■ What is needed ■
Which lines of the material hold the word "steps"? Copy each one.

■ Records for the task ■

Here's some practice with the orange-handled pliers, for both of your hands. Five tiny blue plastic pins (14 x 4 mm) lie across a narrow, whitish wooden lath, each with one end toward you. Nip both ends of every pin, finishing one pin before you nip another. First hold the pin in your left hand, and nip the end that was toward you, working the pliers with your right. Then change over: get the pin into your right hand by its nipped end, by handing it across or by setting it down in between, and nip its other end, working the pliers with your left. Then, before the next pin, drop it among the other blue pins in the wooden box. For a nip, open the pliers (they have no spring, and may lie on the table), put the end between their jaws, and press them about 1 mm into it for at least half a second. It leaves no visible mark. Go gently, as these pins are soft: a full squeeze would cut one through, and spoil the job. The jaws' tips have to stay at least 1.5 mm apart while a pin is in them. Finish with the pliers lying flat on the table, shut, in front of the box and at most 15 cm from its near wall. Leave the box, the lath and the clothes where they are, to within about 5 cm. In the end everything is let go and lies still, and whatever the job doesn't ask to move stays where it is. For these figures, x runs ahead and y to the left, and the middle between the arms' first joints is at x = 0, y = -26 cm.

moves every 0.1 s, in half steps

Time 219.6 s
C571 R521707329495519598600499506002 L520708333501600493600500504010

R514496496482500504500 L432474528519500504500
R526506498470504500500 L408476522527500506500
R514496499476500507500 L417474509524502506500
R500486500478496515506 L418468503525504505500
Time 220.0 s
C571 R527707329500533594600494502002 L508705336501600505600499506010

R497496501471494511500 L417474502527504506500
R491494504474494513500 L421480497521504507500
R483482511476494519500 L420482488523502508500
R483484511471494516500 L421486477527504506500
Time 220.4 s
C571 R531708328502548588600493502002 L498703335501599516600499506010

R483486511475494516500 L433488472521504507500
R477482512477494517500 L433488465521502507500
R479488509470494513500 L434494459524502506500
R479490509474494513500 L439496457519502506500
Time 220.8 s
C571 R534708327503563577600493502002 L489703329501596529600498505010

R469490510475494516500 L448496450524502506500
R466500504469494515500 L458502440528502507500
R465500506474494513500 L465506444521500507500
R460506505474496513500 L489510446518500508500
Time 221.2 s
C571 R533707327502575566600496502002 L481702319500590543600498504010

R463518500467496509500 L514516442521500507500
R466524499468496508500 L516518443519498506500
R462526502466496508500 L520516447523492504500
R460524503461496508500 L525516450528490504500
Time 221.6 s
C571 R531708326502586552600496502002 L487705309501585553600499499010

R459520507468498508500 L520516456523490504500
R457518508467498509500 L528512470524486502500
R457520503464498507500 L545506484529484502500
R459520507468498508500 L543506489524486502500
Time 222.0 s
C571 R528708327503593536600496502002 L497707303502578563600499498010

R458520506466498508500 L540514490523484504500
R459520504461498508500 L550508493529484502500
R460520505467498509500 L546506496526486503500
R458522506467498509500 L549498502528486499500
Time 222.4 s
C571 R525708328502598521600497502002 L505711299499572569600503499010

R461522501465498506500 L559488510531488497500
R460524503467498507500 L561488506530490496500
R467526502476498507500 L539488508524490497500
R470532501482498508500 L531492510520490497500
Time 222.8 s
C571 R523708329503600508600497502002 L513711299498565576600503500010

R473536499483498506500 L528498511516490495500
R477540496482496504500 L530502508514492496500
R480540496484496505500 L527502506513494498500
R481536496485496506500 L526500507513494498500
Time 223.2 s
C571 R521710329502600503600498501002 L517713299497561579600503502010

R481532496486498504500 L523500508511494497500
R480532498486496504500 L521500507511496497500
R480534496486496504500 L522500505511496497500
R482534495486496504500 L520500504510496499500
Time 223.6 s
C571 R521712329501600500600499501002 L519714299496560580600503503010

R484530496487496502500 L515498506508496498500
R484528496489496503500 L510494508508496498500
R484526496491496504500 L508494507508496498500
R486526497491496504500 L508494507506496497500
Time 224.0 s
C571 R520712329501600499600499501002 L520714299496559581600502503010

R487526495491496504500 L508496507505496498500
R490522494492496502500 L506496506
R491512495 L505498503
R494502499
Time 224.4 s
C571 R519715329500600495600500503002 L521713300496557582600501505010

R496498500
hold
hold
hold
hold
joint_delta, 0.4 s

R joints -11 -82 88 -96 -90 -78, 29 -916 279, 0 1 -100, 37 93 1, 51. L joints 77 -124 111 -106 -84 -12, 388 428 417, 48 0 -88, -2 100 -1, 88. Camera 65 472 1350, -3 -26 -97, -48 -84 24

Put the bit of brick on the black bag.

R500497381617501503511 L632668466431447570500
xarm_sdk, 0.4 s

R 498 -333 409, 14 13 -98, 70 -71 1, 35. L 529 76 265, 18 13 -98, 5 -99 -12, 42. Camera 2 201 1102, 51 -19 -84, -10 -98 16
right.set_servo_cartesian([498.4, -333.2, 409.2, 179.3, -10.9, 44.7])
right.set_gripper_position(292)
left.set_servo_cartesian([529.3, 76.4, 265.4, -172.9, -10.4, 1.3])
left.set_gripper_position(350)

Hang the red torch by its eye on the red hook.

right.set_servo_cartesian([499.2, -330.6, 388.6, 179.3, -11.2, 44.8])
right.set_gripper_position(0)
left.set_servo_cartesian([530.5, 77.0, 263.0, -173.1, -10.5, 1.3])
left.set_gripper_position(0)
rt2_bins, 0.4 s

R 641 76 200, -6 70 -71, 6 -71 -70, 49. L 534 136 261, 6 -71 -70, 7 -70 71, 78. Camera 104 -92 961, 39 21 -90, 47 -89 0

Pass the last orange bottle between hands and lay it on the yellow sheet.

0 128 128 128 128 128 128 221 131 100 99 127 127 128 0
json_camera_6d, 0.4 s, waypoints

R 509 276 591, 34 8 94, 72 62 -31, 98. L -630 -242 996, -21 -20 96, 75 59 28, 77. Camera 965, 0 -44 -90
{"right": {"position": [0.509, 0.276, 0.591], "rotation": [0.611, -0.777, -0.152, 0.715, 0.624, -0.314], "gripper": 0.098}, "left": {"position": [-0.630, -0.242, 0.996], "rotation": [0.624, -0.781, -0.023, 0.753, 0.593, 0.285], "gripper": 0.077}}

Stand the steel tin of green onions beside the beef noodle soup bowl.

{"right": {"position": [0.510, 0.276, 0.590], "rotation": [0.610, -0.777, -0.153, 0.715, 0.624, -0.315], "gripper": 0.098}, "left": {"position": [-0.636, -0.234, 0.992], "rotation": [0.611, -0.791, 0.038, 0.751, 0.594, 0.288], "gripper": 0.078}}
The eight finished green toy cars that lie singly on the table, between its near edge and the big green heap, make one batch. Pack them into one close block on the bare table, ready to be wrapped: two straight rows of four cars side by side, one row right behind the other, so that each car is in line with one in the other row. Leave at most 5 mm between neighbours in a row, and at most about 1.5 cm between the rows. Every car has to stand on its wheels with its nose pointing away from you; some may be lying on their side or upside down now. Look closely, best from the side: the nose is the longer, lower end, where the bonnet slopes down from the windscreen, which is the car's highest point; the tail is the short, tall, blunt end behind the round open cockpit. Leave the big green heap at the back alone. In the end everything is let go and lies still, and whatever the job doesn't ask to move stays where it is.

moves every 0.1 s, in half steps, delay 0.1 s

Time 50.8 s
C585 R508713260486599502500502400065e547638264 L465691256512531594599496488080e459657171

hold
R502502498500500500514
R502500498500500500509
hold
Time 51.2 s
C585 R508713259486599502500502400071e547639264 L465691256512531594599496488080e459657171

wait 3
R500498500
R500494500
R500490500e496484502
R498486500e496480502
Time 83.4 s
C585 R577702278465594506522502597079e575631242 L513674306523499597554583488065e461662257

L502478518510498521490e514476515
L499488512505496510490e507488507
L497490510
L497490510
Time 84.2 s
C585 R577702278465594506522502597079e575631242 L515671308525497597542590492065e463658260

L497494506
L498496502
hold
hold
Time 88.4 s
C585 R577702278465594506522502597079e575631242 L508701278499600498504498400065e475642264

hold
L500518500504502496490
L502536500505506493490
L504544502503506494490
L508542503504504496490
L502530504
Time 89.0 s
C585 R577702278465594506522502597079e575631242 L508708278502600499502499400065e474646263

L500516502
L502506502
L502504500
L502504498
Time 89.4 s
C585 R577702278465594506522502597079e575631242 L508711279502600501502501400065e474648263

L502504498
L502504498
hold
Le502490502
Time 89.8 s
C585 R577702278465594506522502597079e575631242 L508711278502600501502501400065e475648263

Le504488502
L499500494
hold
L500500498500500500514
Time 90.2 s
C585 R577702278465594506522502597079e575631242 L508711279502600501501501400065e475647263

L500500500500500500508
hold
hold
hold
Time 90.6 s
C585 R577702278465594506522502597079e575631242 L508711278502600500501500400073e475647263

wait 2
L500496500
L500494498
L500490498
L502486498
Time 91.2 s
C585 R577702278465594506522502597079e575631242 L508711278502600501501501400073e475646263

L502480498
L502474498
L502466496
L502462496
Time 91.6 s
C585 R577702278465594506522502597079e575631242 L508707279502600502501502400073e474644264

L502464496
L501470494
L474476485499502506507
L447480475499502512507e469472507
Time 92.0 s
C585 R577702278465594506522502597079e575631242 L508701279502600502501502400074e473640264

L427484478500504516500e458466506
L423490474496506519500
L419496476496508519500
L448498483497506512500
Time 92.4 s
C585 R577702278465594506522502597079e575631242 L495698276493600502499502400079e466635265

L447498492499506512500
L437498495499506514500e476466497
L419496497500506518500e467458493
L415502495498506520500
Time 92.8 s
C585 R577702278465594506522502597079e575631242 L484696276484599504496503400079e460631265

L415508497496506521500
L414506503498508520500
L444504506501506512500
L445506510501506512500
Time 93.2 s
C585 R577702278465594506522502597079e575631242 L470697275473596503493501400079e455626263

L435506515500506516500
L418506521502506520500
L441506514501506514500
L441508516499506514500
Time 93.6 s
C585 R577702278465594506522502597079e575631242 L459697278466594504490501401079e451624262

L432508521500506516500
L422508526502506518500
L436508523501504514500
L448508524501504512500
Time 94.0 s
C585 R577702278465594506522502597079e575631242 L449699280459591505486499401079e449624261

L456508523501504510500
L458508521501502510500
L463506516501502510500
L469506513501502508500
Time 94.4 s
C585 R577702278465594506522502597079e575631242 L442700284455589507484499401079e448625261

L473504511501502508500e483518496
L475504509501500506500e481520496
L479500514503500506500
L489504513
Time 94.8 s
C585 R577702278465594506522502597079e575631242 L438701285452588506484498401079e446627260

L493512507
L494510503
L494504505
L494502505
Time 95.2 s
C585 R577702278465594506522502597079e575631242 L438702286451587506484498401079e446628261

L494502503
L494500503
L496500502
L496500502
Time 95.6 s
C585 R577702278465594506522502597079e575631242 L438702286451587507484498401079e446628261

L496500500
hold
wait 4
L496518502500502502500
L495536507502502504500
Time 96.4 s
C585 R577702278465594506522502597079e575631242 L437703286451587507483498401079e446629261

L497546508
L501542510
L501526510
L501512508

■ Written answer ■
moves every 0.1 s, in half steps
moves every 0.1 s, in half steps, delay 0.1 s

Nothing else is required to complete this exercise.